So that’s what I mean when I say “HTTP Request Scraping” – we simply ask the server to give us the webpage, and then we parse the HTML of that page directly.

Some website aren’t as straightforward as this, however. Oftentimes, especially as web technology becomes more and more advanced, they’ll use things like

  • JavaScript (JS): a programming language allowing on-the-fly modification (i.e., without requiring a reloading or refreshing of the page) of data on a webpage and
  • Asynchronous Javascript and XML (AJAX): an extension to JavaScript allowing the page to make external web requests in the background and put the results of the request onto the page, again without the user havnig to reload or refresh the page.

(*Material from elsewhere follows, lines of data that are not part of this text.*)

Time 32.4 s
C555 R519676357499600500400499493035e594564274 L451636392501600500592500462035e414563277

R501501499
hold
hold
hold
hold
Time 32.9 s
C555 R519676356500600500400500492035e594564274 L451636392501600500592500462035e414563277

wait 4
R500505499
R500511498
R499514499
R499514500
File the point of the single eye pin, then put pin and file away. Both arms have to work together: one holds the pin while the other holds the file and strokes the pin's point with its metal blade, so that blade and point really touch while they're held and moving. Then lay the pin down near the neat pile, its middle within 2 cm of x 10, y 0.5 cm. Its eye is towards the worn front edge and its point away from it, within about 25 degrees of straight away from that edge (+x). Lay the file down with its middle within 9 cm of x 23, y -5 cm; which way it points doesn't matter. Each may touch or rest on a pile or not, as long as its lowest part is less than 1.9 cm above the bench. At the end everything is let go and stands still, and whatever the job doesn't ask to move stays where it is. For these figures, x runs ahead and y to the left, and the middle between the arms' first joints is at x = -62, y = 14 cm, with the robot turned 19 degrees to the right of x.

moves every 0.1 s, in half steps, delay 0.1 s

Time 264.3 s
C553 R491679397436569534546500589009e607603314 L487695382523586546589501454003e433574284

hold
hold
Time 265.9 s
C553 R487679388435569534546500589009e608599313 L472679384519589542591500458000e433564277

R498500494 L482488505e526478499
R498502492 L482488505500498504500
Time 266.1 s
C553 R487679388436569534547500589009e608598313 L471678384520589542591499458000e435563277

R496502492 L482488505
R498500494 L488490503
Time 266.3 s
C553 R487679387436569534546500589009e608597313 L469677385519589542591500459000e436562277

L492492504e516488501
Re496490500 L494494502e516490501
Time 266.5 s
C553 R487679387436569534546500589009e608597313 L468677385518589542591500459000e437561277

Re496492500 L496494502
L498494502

For an example of both, notice how on Twitter when you scroll down to the “bottom” of the page, you don’t have to click a “Next Page” button and wait for a whole new page to load. Instead it has “infinite scrolling”, which means that when you get to the bottom it executes an AJAX request and instantly places the next page of tweets immediately after the last tweet on the current page. In these types of cases, we won’t be able to use simple HTTP requests to get the data we want2, since the data is not in the HTML itself – it’s added later via JS. So we instead have to simulate a user viewing the page inside an actual browser (which is the program that actually runs the JS code on a page).

[Note, however, that this is not always the case if the page requires a username and password login. In these cases, you can often just send an HTTP POST request providing the username and password, rather than having to do the more arduous Browser Simulation Scrape method described next.]

Browser Simulation Scraping

The program I use to simulate a user navigating via a browser is called Selenium. It has APIs (Application Programming Interfaces, which we’ll see more of later) in Python, Java, R, and many other languages you may use. In R, we’ll use the package RSelenium, so you’ll have to install that via install.packages("RSelenium") as we’ve done a few times now. Once it’s installed, we can see the basics of how it works by running the following code (since this tutorial is compiled into a static .md file, you won’t see the results here, but I’ll run the code in R Studio during the workshop as a demo):

# Load the library
library(RSelenium)
# Create and open a Chrome window (controlled by R)
driver <- rsDriver(browser="Chrome")
# "client" is the specific R variable we can use to navigate within and between pages
client <- driver[["client"]]
# Use client's navigate() function to go to a specific website
client$navigate("http://www.jacobinmag.com")
First Selenium demo

First Selenium demo

The main things you’ll notice are (a) the bare-bones version of Chrome that it uses (to prevent any add-ons or other modifications from interfering with the browsing) and (b) the bar on the top that says “Chrome is being controlled by automated test software”, since Selenium was originally made for web developers to test their websites: for example, by writing a long series of selenium code blocks that test all the different ways a user would interact with the site.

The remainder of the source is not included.